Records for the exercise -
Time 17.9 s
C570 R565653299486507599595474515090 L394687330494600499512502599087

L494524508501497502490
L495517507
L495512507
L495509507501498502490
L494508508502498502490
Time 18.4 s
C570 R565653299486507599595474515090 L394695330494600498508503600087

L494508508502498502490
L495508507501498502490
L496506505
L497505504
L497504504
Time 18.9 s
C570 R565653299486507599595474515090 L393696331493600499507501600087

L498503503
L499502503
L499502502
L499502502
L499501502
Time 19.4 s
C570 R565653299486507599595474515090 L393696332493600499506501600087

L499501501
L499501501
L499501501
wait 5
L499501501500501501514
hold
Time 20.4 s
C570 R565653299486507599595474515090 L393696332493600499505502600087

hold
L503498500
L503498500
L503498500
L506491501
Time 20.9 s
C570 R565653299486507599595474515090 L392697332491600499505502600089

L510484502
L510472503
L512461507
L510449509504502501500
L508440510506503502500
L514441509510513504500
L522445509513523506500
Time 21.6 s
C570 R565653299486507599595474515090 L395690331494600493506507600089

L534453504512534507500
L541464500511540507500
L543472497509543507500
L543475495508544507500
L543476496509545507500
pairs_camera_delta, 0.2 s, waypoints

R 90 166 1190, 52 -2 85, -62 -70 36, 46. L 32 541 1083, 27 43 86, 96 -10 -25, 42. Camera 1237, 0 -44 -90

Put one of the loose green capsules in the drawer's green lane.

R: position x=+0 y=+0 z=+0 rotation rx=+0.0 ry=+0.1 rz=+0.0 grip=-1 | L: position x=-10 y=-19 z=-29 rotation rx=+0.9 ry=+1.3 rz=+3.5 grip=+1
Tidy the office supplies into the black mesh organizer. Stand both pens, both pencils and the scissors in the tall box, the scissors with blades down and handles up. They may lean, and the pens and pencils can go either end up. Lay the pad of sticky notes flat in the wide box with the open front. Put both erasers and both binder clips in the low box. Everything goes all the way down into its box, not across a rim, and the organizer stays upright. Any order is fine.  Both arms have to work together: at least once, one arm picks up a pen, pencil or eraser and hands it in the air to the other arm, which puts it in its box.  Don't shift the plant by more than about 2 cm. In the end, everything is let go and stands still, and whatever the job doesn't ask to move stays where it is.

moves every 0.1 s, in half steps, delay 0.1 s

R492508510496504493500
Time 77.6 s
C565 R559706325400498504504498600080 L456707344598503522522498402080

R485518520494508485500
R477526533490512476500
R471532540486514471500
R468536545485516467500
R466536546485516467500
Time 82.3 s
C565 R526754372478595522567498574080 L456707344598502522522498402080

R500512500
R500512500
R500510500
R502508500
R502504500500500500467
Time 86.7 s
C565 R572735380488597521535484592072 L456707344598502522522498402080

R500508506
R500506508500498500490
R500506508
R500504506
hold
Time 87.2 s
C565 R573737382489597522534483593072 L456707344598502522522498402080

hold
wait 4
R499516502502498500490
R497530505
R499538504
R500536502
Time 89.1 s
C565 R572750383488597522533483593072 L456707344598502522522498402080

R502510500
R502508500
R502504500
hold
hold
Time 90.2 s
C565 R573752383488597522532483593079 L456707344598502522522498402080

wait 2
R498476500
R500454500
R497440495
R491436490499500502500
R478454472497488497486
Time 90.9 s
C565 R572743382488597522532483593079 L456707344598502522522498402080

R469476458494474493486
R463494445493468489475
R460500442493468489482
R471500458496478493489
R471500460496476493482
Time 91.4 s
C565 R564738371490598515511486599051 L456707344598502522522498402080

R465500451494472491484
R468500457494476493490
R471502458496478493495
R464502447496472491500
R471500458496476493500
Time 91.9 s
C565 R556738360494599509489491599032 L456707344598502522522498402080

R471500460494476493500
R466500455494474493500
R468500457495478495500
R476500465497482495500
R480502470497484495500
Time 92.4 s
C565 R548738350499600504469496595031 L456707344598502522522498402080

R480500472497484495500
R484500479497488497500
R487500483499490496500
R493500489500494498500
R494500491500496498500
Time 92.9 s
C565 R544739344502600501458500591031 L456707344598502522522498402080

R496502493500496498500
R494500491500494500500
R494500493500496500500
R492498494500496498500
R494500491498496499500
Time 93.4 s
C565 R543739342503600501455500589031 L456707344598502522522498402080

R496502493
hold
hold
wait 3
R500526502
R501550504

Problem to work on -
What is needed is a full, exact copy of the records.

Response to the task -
Time 17.9 s
C570 R565653299486507599595474515090 L394687330494600499512502599087

L494524508501497502490
L495517507
L495512507
L495509507501498502490
L494508508502498502490
Time 18.4 s
C570 R565653299486507599595474515090 L394695330494600498508503600087

L494508508502498502490
L495508507501498502490
L496506505
L497505504
L497504504
Time 18.9 s
C570 R565653299486507599595474515090 L393696331493600499507501600087

L498503503
L499502503
L499502502
L499502502
L499501502
Time 19.4 s
C570 R565653299486507599595474515090 L393696332493600499506501600087

L499501501
L499501501
L499501501
wait 5
L499501501500501501514
hold
Time 20.4 s
C570 R565653299486507599595474515090 L393696332493600499505502600087

hold
L503498500
L503498500
L503498500
L506491501
Time 20.9 s
C570 R565653299486507599595474515090 L392697332491600499505502600089

L510484502
L510472503
L512461507
L510449509504502501500
L508440510506503502500
L514441509510513504500
L522445509513523506500
Time 21.6 s
C570 R565653299486507599595474515090 L395690331494600493506507600089

L534453504512534507500
L541464500511540507500
L543472497509543507500
L543475495508544507500
L543476496509545507500
pairs_camera_delta, 0.2 s, waypoints

R 90 166 1190, 52 -2 85, -62 -70 36, 46. L 32 541 1083, 27 43 86, 96 -10 -25, 42. Camera 1237, 0 -44 -90

Put one of the loose green capsules in the drawer's green lane.

R: position x=+0 y=+0 z=+0 rotation rx=+0.0 ry=+0.1 rz=+0.0 grip=-1 | L: position x=-10 y=-19 z=-29 rotation rx=+0.9 ry=+1.3 rz=+3.5 grip=+1
Tidy the office supplies into the black mesh organizer. Stand both pens, both pencils and the scissors in the tall box, the scissors with blades down and handles up. They may lean, and the pens and pencils can go either end up. Lay the pad of sticky notes flat in the wide box with the open front. Put both erasers and both binder clips in the low box. Everything goes all the way down into its box, not across a rim, and the organizer stays upright. Any order is fine.  Both arms have to work together: at least once, one arm picks up a pen, pencil or eraser and hands it in the air to the other arm, which puts it in its box.  Don't shift the plant by more than about 2 cm. In the end, everything is let go and stands still, and whatever the job doesn't ask to move stays where it is.

moves every 0.1 s, in half steps, delay 0.1 s

R492508510496504493500
Time 77.6 s
C565 R559706325400498504504498600080 L456707344598503522522498402080

R485518520494508485500
R477526533490512476500
R471532540486514471500
R468536545485516467500
R466536546485516467500
Time 82.3 s
C565 R526754372478595522567498574080 L456707344598502522522498402080

R500512500
R500512500
R500510500
R502508500
R502504500500500500467
Time 86.7 s
C565 R572735380488597521535484592072 L456707344598502522522498402080

R500508506
R500506508500498500490
R500506508
R500504506
hold
Time 87.2 s
C565 R573737382489597522534483593072 L456707344598502522522498402080

hold
wait 4
R499516502502498500490
R497530505
R499538504
R500536502
Time 89.1 s
C565 R572750383488597522533483593072 L456707344598502522522498402080

R502510500
R502508500
R502504500
hold
hold
Time 90.2 s
C565 R573752383488597522532483593079 L456707344598502522522498402080

wait 2
R498476500
R500454500
R497440495
R491436490499500502500
R478454472497488497486
Time 90.9 s
C565 R572743382488597522532483593079 L456707344598502522522498402080

R469476458494474493486
R463494445493468489475
R460500442493468489482
R471500458496478493489
R471500460496476493482
Time 91.4 s
C565 R564738371490598515511486599051 L456707344598502522522498402080

R465500451494472491484
R468500457494476493490
R471502458496478493495
R464502447496472491500
R471500458496476493500
Time 91.9 s
C565 R556738360494599509489491599032 L456707344598502522522498402080

R471500460494476493500
R466500455494474493500
R468500457495478495500
R476500465497482495500
R480502470497484495500
Time 92.4 s
C565 R548738350499600504469496595031 L456707344598502522522498402080

R480500472497484495500
R484500479497488497500
R487500483499490496500
R493500489500494498500
R494500491500496498500
Time 92.9 s
C565 R544739344502600501458500591031 L456707344598502522522498402080

R496502493500496498500
R494500491500494500500
R494500493500496500500
R492498494500496498500
R494500491498496499500
Time 93.4 s
C565 R543739342503600501455500589031 L456707344598502522522498402080

R496502493
hold
hold
wait 3
R500526502
R501550504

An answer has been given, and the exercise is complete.